Dans un livre de 304 pages, «  Fabrique du mensonge », Stéphane Foucart, journaliste spécialiste de l’environnement, met à nue l’imposture orchestrée au niveau mondial et dissèque les scandales sanitaires provoqués par les multinationales : Tabac, OGM, réchauffement climatique, amiante, pollution…. Le résultat est impressionnant de rigueur. Il fait aussi froid dans le dos, à énumérer ainsi des travaux qui n’ont de scientifique que le nom. Avec un souci du détail et un effort objectivité, l’auteur montre à quel point la science est aujourd’hui gangrénée par des enjeux économiques qui la dépassent parfois et lui font perdre sa crédibilité.
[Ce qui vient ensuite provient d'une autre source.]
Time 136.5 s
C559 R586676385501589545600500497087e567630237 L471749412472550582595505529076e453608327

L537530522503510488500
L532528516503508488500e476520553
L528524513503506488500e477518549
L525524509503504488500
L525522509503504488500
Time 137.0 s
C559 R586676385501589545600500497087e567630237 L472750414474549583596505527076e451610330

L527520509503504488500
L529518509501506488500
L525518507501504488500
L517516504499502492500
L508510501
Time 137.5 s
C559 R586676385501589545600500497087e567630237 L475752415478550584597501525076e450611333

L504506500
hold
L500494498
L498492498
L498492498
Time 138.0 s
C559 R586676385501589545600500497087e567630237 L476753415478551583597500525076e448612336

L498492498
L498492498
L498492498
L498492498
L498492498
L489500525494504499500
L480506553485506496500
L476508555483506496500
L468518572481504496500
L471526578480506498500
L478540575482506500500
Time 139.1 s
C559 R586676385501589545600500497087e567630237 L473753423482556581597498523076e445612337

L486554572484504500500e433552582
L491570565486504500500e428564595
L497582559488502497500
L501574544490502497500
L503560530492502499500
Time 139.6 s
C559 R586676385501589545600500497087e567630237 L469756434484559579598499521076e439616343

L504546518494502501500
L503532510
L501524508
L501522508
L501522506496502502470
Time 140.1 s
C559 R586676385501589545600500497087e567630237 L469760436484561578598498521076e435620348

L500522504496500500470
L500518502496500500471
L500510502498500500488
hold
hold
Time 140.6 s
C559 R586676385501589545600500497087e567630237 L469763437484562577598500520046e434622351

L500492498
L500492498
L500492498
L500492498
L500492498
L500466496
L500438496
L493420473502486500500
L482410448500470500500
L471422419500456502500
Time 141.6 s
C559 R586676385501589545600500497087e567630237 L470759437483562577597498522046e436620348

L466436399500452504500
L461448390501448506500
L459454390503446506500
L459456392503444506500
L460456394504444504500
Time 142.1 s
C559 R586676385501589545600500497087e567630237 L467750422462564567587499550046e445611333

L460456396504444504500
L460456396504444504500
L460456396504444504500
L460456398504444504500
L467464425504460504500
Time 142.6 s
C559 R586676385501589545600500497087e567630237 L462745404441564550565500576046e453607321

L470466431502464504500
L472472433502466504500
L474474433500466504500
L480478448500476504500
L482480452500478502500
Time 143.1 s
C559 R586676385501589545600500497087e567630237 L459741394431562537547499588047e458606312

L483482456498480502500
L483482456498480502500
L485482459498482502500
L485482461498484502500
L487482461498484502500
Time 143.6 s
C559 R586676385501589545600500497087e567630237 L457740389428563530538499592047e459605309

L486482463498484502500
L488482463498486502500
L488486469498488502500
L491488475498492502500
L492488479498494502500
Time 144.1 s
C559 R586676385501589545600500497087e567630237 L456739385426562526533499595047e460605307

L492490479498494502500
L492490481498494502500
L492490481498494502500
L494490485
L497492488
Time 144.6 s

« L’achat » des consciences

Les cigarettiers ont commencé à « se servir » de la science dès le début des années 1950, au moment où étaient publiés les premiers articles scientifiques évoquant des liens entre consommation de tabac et cancer du poumon. Un communiquant de génie, John Hill, a soufflé aux cigarettiers l’idée de financer de la recherche académique classique. Ces derniers ont donc créé une agence ad hoc, le CTR (Council for tobacco research) qui a, au total, investi près de 500 millions de dollars en 40 ans! La prise en charge de ces financements par les industriels ne vise qu’un but : orienter la recherche. Plus exactement, pour retirer aux chercheurs la possibilité de déterminer, par eux-mêmes, l’objet de leurs travaux. Concrètement, cela consiste par exemple à financer tout ce qui permettra de suggérer que les cancers ne sont pas uniquement dus à la cigarette.  Leur stratégie consiste à rémunérer des travaux sérieux, puis à se servir des résultats obtenus dans une mécanique de communication. Dans le cas du tabac, cela va de la pollution intérieure au radon, en passant par les prédispositions génétiques et l’alimentation. Plus on suspectera d’autres facteurs que le tabac, plus les industriels s’en serviront.  Certaines pratiques sont discutables, voire carrément crapuleuses. Les cigarettiers ont ainsi « arrosé » la recherche mondiale, et en particulier la recherche américaine. Rémunérations privées, versements effectués par le biais de sociétés écran, appel à des cabinets d’avocats, tout est bon. L’idéal pour eux, c’est de recruter un scientifique qui va peu à peu gravir les échelons pour se poser en expert reconnu et infiltrer les organismes officiels – Agences de sécurité sanitaire, groupes de travail parlementaires ou même postes techniques au sein du gouvernement.

Lobbying tous azimuts

Des boites de communication embauchent des Internautes pour diffuser des messages orientés sur la Toile, et visant à mettre en doute des données pourtant incontestables. De ce point de vue, Internet est tout autant un remède – parce qu’on y trouve quantité d’informations – qu’un poison – parce qu’elles sont parfois manipulées.  Plus fort encore, les industriels créent leurs propres outils pour évaluer les risques liés à leurs activités. Avec le cas des insecticides qui provoquent la mort des abeilles, ils ont réussi un vrai tour de force. En noyautant la plupart des organisations intergouvernementales, les industriels sont à la fois juge et partie. Finalement, les industriels ont imposé l’idée – fausse – que toute science qui régule l’innovation n’est pas de la « vraie » science. Ainsi, les scientifiques qui s’intéressent au climat (géochimistes, physiciens, océanographes….) sont présentés par ces lobbies comme des militants, des écologistes, pas des scientifiques rigoureux.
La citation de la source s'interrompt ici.